I have a 14 year old macbook pro that barely works. I ended up getting an iPad pro to supplement my technical work (see “going paperless”), but it’s really not designed for technical work. There are some good native tools for basic python and web development if that is your thing, but support is limited for doing things like jumping on the command line and compiling bleeding edge libraries. Typically if you want to do something like that, you need to ssh into an external server or google colab or some other cloud server. If you don’t mind doing that kind of thing, then you can actually get pretty far. I’m a big fan of overleaf, for example, for collaborating on latex documents. That kind of cloud-based writing is amazing on a tablet.
The problem is, who wants to use a raspberry pi or other server workarounds just to use some standard tools that really should be native on a piece of hardware with that much juice? My blog uses as markdown and github. I don’t want to buy a nice gui git application just so I can “git push” a text file. Call me old fashioned, but I still prefer the command line when I git. But I like doing my creative writing on the tablet. It’s lightweight with a minimal interface that’s conducive to taking with me and letting the ideas flow.
Make Peace with the Lack of Features
Over a year of seeing what works well and what doesn’t, I had to do some real soul searching. I am okay with not having the tablet be my workhorse.
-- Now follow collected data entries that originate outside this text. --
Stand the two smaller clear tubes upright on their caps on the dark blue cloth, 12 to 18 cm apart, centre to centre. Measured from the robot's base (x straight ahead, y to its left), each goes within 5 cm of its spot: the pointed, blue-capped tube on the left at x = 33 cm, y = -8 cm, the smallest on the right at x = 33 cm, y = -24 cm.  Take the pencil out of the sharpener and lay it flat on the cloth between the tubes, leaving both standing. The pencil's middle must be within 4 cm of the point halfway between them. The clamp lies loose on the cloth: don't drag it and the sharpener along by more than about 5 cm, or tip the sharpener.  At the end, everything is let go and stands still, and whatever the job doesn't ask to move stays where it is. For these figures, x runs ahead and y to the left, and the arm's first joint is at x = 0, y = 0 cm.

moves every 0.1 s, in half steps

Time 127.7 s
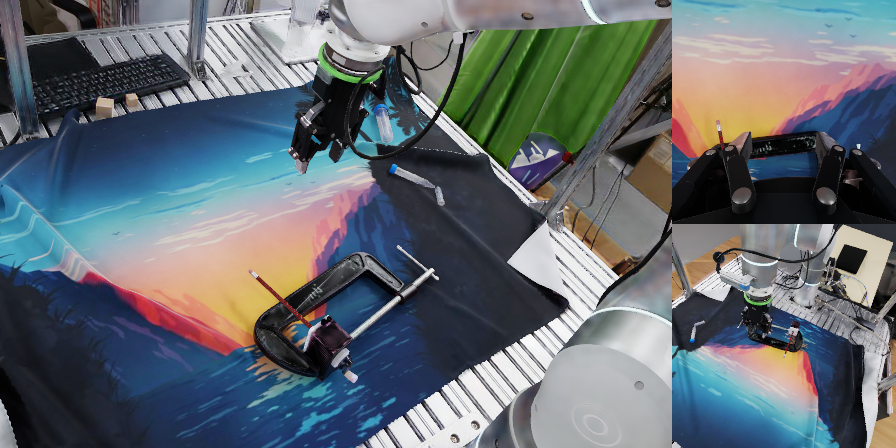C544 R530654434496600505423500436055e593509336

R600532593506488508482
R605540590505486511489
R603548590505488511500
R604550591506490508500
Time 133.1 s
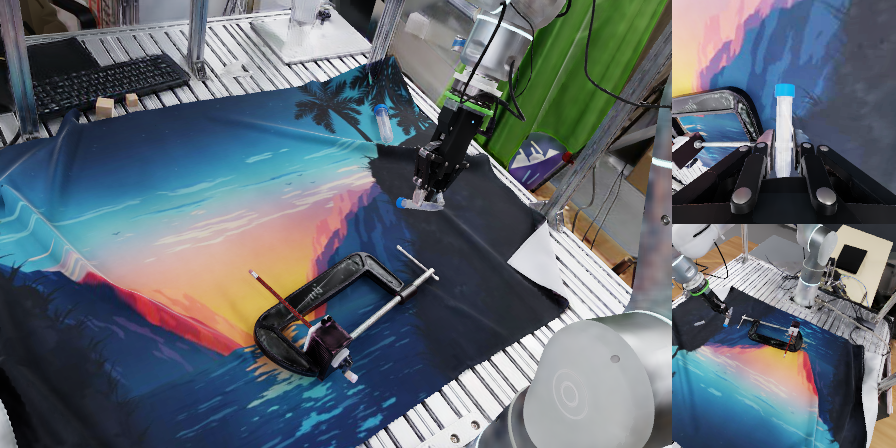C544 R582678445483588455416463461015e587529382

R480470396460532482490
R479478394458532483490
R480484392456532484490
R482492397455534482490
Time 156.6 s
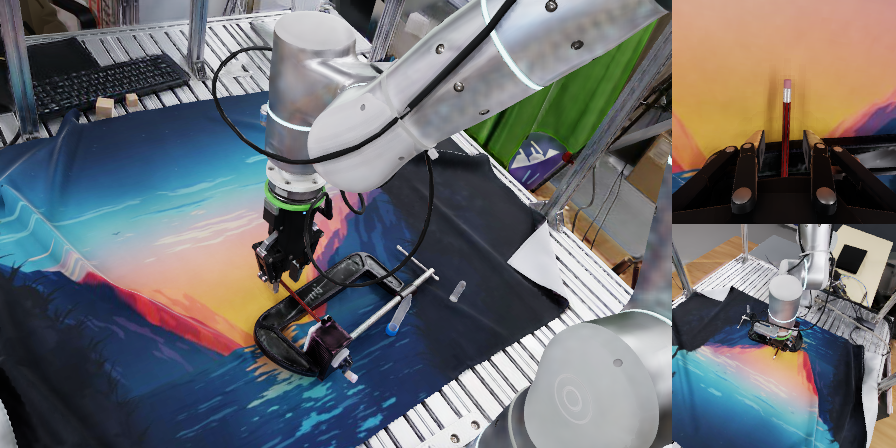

After trying the raspberry pi, google colab and code-server workarounds, I have decided that it takes enough away from the experience that I don’t enjoy doing the actual building and developing on it. I end up spending too much effort fighting the tools. If you want a jack of all trades, get a surface or 2-in-1 type device. Windows is actually pretty legit now with WSL.
Lean into the Reading, Writing, and Creating - Limit the Extra
After a year of tinkering, I have settled in on a few great tools. I have also discovered some quite recently that inspired this post on my workflow. My advice for someone figuring out how to make an iPad work for them is to use it for the writing, reading, planning, and designing. Save the coding and building for elsewhere unless you find tools that you really like for your projects. I have listed a few of the other tools that can be useful in a pinch.
Blogs and Short Documents
Bear supports markdown. It’s what i’m using right now. I don’t subscribe or anything so I don’t have sync support. I keep documents short lived in Bear. It’s meant to be somewhat of a staging area for stuff that I want to write quickly and move to a longer-lasting venue like my blog or another app.
Novels or Longer Literature
Scrivener is excellent for longer prose like novels or memoirs that is easier to write in chunks and stitch together. My brain fires ideas for multiple sections all the time when i’m writing. Scrivener let’s you write them all in any order you want and in separate sections (files) that can be reordered as you see fit and organized into chapters or other groupings however you want. I tried using the built-in notes app for a while, but it makes reordering too cumbersome. Finally, the file sync with dropbox works very well.
Remote File Edits
I found Koder to work pretty well for jumping into my pi using sftp for some quick code editing. I still don’t love it, but it works. Using ssh command line itself doesn’t work very well. The colors and syntax get messed up. It has some syntax highlighting. I don’t love it, but for firing up remote files it works pretty well.
Termius works great for a quick remote connect over ssh in a free package. I moved away from doing this kind of thing, but it does the job.
PDF Viewer is by far the best app for reading and annotating PDFs. It saves right away and sync with iCloud or Dropbox works quite well if you have a premium Dropbox account. It has the color inversion for eye fatigue, and overall is the best of the bunch I have tried.
I use the built in Notes app for this. Hit the little camera button at the top and touch scan. It works very well.
After scanning, you might want to email something with sensitive data. If you’re on a legit Mac, then exporting from ** Preview** gives you the encryption option. However, the built in tools don’t give you the encryption option and most of the pdf apps that encrypt are either janky, riddles with ads, or require a subscription. I finally found one I like that is simple, free, and does the trick: QuickSecure.
Actual git, finally (and bonus, vim)!
So here it is, I found an app called ish that emulates linux on the ipad. Use that, then install git, vim, and whatever else you like to use that is supported. It even supports Vundle for vim which was a nice surprise and the colors work for themes and syntax highlighting. I wouldn’t try to use it as some kind of virtual machine for actual computing, but it lets me push changes to my blog using the command line, which makes me happy :D. You can even install python. Go crazy. It’s the simple things.